In a culturally distorted age that boisterously acclaims a figure like “Magic” Johnson as a hero and role model, it is refreshing to recall the life and legacy of an authentic American hero.
In September 1939, just before Lindbergh delivered the first of his speeches against efforts to involve the United States in the war raging in Europe, President Franklin Roosevelt tried to “buy off” the aviator with a prestigious and comfortable high-level post in his administration. Naturally, this would mean that Lindbergh would have to refrain from any public criticism of Roosevelt's policies. The aviator promptly rejected the attractive bribe.
In 1970, looking back on the legacy of the Second World War, Lindbergh reflected:
We won the war in a military sense; but in a broader sense it seems to me we lost it, for our Western civilization is less respected and secure than it was before. In order to defeat Germany and Japan we supported the still greater menaces of Russia and China … Much of our Western culture was destroyed. We lost the genetic heredity formed through aeons in many millions of lives … It is alarmingly possible that World War II marks the beginning of our Western civilization's breakdown …

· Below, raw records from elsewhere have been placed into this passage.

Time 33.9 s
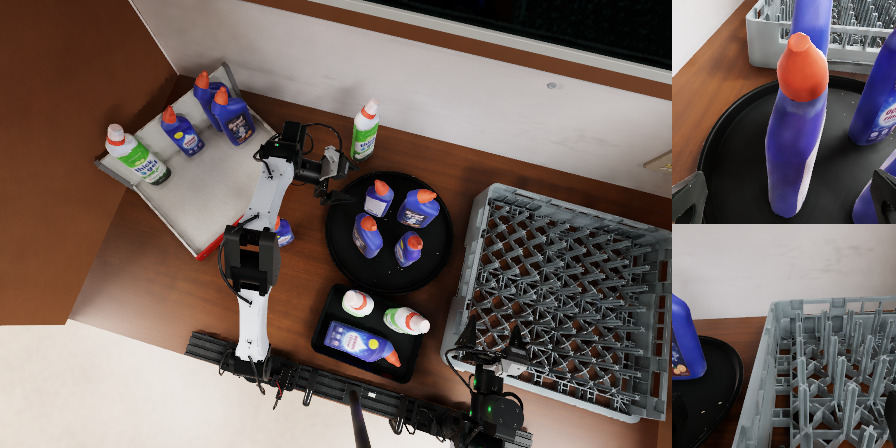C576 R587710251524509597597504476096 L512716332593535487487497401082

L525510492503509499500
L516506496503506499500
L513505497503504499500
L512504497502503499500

In the next essay, “Why Holocaust Revisionism,” IHR editor Theodore O'Keefe makes an eloquent and persuasive plea for a skeptical look at the orthodox Six Million extermination story.
In the Book Review section, John Cobden critically reviews Chutzpah, attorney Alan Dershowitz' best-selling manifesto. Then, in a review of Professor David Fischer's acclaimed work, Albion's Seed, Nelson Rosit discusses the lasting legacy of British migration to the United States, including the crucial impact of the British cultural heritage on American life, customs and thinking.

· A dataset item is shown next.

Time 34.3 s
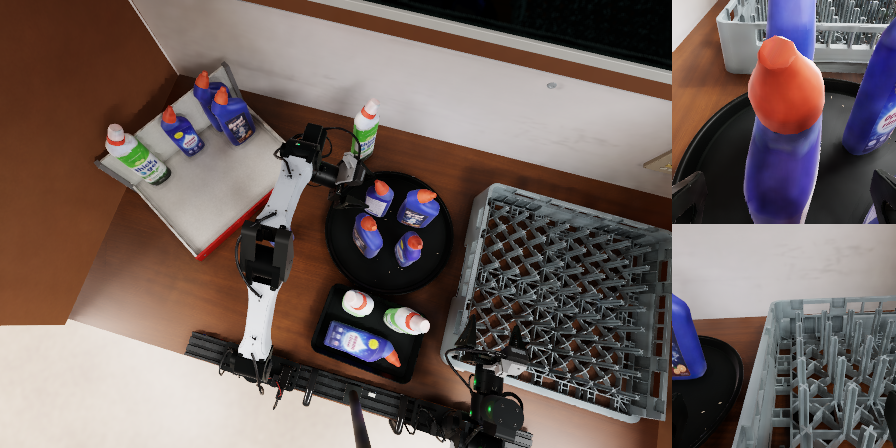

In the “Historical News and Comment” section, we first present a startling essay by Roger Stolley that provides further evidence that President Roosevelt knew in advance about the December 1941 Japanese attack against Pearl Harbor.
A short item follows that tells about a recently uncovered official document, 'Joint Plan Red,” which outlines a startling 1930 contingency plan for war by the United States against Britain and Canada.
We conclude this issue with the text of a noteworthy letter by Paul Rassinier, the founder of scholarly Holocaust Revisionism. This letter, which is published here for the first time in English, sheds light on the motives and outlook of this remarkable Frenchman.
—Mark Weber
Bibliographic information about this document: The Journal of Historical Review, vol. 12, no. 1, pp. 4 (spring 1992), 118, 126f.